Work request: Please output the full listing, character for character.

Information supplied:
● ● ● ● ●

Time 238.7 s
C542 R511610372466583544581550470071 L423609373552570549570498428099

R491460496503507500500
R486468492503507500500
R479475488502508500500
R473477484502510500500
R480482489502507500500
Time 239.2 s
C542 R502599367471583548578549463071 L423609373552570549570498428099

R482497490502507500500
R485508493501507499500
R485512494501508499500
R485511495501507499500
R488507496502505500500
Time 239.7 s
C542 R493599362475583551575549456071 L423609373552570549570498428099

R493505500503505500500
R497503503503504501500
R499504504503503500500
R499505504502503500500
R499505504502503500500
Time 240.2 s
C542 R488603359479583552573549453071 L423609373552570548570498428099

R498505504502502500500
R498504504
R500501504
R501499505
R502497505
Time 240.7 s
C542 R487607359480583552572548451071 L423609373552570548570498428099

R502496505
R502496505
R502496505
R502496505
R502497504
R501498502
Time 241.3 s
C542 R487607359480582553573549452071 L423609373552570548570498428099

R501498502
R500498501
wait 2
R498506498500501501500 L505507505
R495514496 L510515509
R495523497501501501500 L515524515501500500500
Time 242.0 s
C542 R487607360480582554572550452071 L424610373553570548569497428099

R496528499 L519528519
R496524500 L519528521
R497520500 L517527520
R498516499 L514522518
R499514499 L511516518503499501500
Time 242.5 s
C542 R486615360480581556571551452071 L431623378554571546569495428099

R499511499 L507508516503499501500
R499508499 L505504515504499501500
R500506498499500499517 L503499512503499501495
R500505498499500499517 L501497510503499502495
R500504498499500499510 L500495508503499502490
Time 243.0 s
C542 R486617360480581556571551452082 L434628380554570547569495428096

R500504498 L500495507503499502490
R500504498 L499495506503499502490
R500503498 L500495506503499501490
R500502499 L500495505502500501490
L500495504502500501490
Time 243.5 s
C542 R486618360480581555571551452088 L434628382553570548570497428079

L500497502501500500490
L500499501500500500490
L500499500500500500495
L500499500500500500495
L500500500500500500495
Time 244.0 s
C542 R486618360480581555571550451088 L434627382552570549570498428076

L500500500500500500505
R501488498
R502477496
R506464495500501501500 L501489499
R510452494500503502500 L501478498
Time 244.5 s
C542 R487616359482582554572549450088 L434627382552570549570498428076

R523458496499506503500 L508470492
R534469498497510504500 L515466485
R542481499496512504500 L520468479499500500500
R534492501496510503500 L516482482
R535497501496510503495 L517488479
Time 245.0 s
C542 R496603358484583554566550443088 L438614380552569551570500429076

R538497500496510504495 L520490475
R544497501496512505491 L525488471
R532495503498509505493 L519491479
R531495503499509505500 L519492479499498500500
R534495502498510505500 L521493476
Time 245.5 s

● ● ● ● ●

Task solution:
Time 238.7 s
C542 R511610372466583544581550470071 L423609373552570549570498428099

R491460496503507500500
R486468492503507500500
R479475488502508500500
R473477484502510500500
R480482489502507500500
Time 239.2 s
C542 R502599367471583548578549463071 L423609373552570549570498428099

R482497490502507500500
R485508493501507499500
R485512494501508499500
R485511495501507499500
R488507496502505500500
Time 239.7 s
C542 R493599362475583551575549456071 L423609373552570549570498428099

R493505500503505500500
R497503503503504501500
R499504504503503500500
R499505504502503500500
R499505504502503500500
Time 240.2 s
C542 R488603359479583552573549453071 L423609373552570548570498428099

R498505504502502500500
R498504504
R500501504
R501499505
R502497505
Time 240.7 s
C542 R487607359480583552572548451071 L423609373552570548570498428099

R502496505
R502496505
R502496505
R502496505
R502497504
R501498502
Time 241.3 s
C542 R487607359480582553573549452071 L423609373552570548570498428099

R501498502
R500498501
wait 2
R498506498500501501500 L505507505
R495514496 L510515509
R495523497501501501500 L515524515501500500500
Time 242.0 s
C542 R487607360480582554572550452071 L424610373553570548569497428099

R496528499 L519528519
R496524500 L519528521
R497520500 L517527520
R498516499 L514522518
R499514499 L511516518503499501500
Time 242.5 s
C542 R486615360480581556571551452071 L431623378554571546569495428099

R499511499 L507508516503499501500
R499508499 L505504515504499501500
R500506498499500499517 L503499512503499501495
R500505498499500499517 L501497510503499502495
R500504498499500499510 L500495508503499502490
Time 243.0 s
C542 R486617360480581556571551452082 L434628380554570547569495428096

R500504498 L500495507503499502490
R500504498 L499495506503499502490
R500503498 L500495506503499501490
R500502499 L500495505502500501490
L500495504502500501490
Time 243.5 s
C542 R486618360480581555571551452088 L434628382553570548570497428079

L500497502501500500490
L500499501500500500490
L500499500500500500495
L500499500500500500495
L500500500500500500495
Time 244.0 s
C542 R486618360480581555571550451088 L434627382552570549570498428076

L500500500500500500505
R501488498
R502477496
R506464495500501501500 L501489499
R510452494500503502500 L501478498
Time 244.5 s
C542 R487616359482582554572549450088 L434627382552570549570498428076

R523458496499506503500 L508470492
R534469498497510504500 L515466485
R542481499496512504500 L520468479499500500500
R534492501496510503500 L516482482
R535497501496510503495 L517488479
Time 245.0 s
C542 R496603358484583554566550443088 L438614380552569551570500429076

R538497500496510504495 L520490475
R544497501496512505491 L525488471
R532495503498509505493 L519491479
R531495503499509505500 L519492479499498500500
R534495502498510505500 L521493476
Time 245.5 s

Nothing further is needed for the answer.